Assalamu alaikum:
How do you know if you love Allah? I mean, really. How do you know if you love His messenger? If you love him enough? Or wait...maybe the question should be: how do you know if they love you enough? ok, you know what...I'm not sounding right. I'm usually pretty good at expressing myself through writing, but something's seriously up with this blog.
I guess I'm really annoyed at how inconsistant I write. Or how I'm not really writing about the things i want to. I want to write about how much I want to go to Makkah. How annoyed I am at the Americans that hate me even though they don't know me. At all the wars around the world-the ones that make me feel like I am dying. Slowly, but surely. The brother in Iraq is my hand. The sister in Palestine, my lungs. The mother in Afghanistan, my eyes. When they die, so do I.

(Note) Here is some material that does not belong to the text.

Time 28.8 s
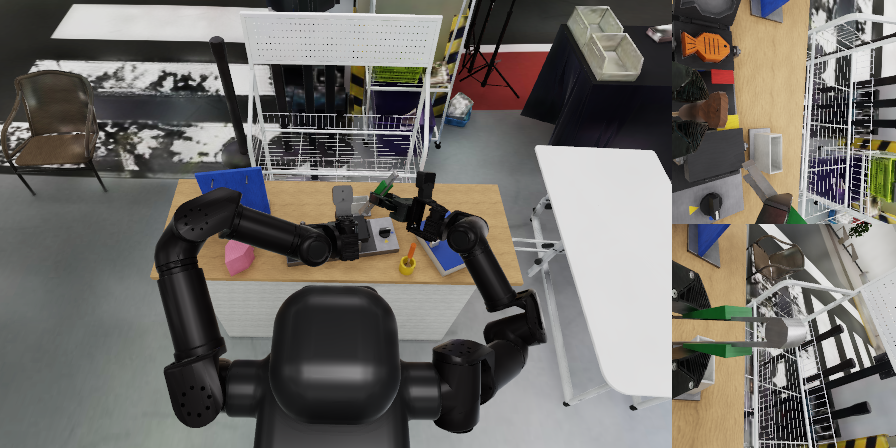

I feel so useless. Like, what can I do? Correction: What should I do? And when? When I go to Egypt (where I plan to live as soon as I turn 18,btw) I feel that we American Muslims are so spoiled. It was in Egypt that I first cried for the dead around the world. It was in Egypt that I first started to pray at night. To cry at night. To humble myself, instead of always seeking more. and more. It was in Egypt that I started to realize the power of charity.
You know here in California, I walk into the masjid, right up to the donation box, and Blink! There goes my quarter (I usually give more than that, but I like the word "blink!" and dollar bills don't make any sounds). I used to feel happy. YAY!! I just helped "the masjid renovation/paying-all-the-bills-that-the-masjid-gets committee". But I can never see my money helping anyone. I used to blame myself for not feeling excitement at helping pay the electricity bills, but it was in the busy streets of Cairo that I realized the truth. The happiness that comes with charity is in the eyes of a homeless boy, fed after days. The eyes of an orphan girl, finally able to get the medicine she needs.
Allah is merciful, you get the reward in the dunya and akhirah.
If you are sad one day, mourning over a fateful experience you just had, go outside and put a dollar in the hands of one who needs you. You will be the richest person on Earth!